How to cache scramble tables in Spark?
Opened this issue · 2 comments
hychen20 commented
How to cache scramble tables in Spark?
pyongjoo commented
The standard caching statement [1] should work when prefixed with bypass
. For example.
verdict.sql('bypass cache table schema.scramble_table')
Disclaimer: We have not tested this yet, so I am not 100% certain.
[1] https://docs.databricks.com/spark/latest/spark-sql/language-manual/cache-table.html
hychen20 commented
Sorry, it seems it does not work. I cached the scramble lineitem table as well as the verdictdbmeta table.

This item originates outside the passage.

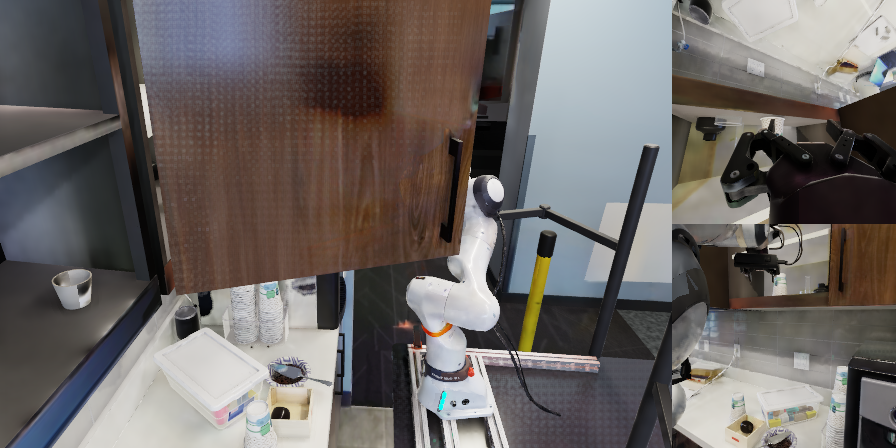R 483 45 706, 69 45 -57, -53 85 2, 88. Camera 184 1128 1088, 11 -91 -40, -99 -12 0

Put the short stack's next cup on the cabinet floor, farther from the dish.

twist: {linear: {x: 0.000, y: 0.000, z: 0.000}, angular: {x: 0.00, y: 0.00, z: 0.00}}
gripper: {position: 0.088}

I can see the tables are cached from the Spark UI, however, the TPC-H Q1 still takes the same amount of time as when the tables are not cached ...
Here's my code:
verdict.setDefaultSchema(schema) // tpch1g
verdict.sql("bypass cache table lineitem")
verdict.sql("bypass cache table orders")
verdict.sql("bypass cache table verdictdbmeta.verdictdbmeta")
verdict.sql("bypass cache table lineitem_scramble")
verdict.sql("bypass cache table orders_scramble")
val q_verdict = spark.sparkContext.getConf.get("spark.verdictdb.query") // Q1, Q6, or Q14
val rs_verdict = verdict.sql(q_verdict)
rs_verdict.print()